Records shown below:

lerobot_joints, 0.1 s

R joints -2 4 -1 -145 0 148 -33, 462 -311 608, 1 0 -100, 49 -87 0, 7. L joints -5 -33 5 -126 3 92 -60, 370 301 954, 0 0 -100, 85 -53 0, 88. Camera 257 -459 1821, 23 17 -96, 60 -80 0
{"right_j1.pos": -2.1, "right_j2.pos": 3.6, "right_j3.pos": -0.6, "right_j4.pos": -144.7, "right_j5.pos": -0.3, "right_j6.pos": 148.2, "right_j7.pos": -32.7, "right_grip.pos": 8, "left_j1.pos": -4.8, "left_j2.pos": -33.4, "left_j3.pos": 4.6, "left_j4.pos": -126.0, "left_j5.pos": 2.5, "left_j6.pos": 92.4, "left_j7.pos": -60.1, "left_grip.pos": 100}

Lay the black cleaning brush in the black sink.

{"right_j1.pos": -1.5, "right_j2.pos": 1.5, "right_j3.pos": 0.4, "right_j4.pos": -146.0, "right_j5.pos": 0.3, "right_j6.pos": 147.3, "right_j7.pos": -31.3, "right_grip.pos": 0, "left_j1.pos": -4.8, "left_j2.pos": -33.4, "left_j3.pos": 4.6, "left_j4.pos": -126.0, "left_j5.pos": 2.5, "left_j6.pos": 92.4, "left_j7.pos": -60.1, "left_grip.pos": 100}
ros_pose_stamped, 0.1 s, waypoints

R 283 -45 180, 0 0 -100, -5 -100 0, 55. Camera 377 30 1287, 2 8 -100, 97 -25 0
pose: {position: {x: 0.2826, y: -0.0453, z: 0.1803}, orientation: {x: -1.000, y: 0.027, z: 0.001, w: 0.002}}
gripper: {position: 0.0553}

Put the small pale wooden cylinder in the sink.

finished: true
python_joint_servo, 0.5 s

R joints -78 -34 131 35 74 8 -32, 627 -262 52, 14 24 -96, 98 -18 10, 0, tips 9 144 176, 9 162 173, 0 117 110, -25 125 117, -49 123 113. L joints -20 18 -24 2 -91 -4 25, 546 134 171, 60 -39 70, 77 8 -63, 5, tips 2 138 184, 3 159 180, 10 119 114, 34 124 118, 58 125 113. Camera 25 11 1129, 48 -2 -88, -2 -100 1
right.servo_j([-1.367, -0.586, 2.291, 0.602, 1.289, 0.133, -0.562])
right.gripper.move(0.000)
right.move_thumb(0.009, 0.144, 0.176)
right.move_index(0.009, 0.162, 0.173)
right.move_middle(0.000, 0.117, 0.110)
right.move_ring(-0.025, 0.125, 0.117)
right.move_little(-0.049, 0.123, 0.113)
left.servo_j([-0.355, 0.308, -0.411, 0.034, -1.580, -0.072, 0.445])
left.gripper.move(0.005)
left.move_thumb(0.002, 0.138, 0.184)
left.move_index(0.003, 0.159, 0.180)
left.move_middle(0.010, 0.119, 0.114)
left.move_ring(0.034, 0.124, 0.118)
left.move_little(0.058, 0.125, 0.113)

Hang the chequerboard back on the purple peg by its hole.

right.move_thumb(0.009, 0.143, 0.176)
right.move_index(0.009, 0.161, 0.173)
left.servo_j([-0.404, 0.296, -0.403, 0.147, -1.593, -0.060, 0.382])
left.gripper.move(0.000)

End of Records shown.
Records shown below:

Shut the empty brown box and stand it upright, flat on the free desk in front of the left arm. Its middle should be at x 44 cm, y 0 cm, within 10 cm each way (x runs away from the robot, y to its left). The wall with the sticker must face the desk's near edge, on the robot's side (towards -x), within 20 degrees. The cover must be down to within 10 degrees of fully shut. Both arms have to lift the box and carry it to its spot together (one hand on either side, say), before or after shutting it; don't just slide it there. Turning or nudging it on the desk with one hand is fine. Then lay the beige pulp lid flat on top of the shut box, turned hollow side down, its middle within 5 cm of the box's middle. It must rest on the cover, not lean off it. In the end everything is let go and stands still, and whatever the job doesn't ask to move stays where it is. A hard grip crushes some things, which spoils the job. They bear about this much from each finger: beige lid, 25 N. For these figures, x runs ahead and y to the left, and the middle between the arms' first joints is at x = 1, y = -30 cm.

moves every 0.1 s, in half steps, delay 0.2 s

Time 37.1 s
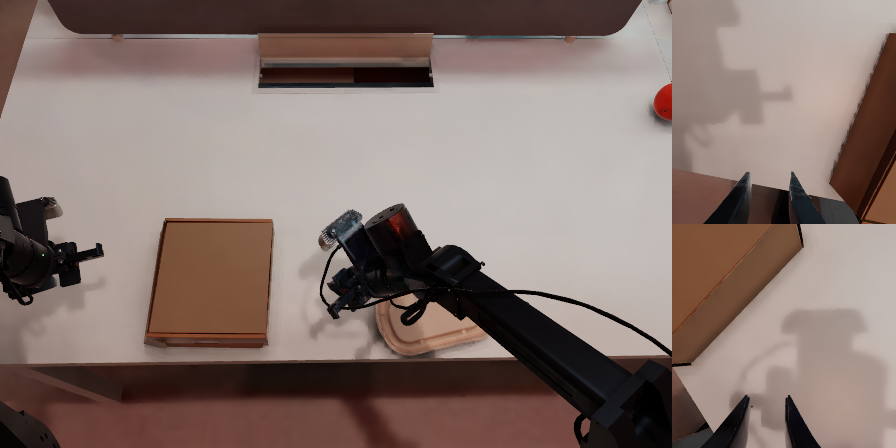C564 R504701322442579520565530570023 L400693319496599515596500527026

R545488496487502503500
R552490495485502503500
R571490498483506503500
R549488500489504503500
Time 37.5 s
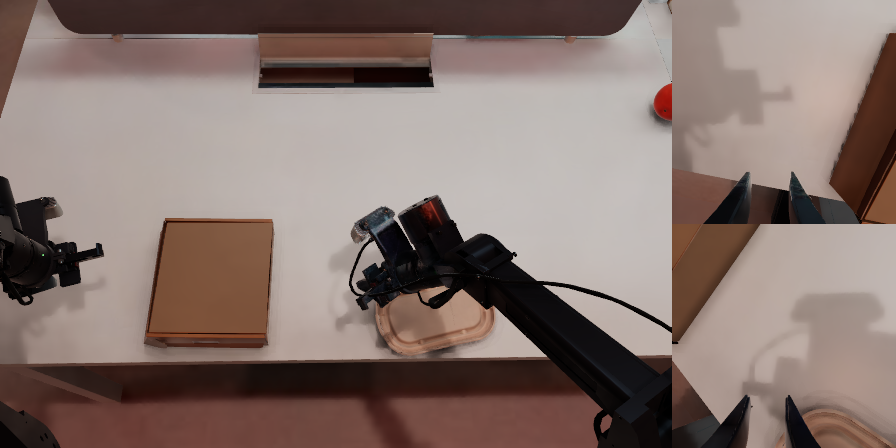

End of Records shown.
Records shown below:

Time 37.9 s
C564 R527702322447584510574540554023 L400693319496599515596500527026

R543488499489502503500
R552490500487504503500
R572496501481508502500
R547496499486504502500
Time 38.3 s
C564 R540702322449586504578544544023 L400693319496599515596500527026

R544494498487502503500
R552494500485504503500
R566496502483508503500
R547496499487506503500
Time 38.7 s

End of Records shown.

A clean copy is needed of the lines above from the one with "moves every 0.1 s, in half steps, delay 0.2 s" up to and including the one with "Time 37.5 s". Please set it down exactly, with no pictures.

moves every 0.1 s, in half steps, delay 0.2 s

Time 37.1 s
C564 R504701322442579520565530570023 L400693319496599515596500527026

R545488496487502503500
R552490495485502503500
R571490498483506503500
R549488500489504503500
Time 37.5 s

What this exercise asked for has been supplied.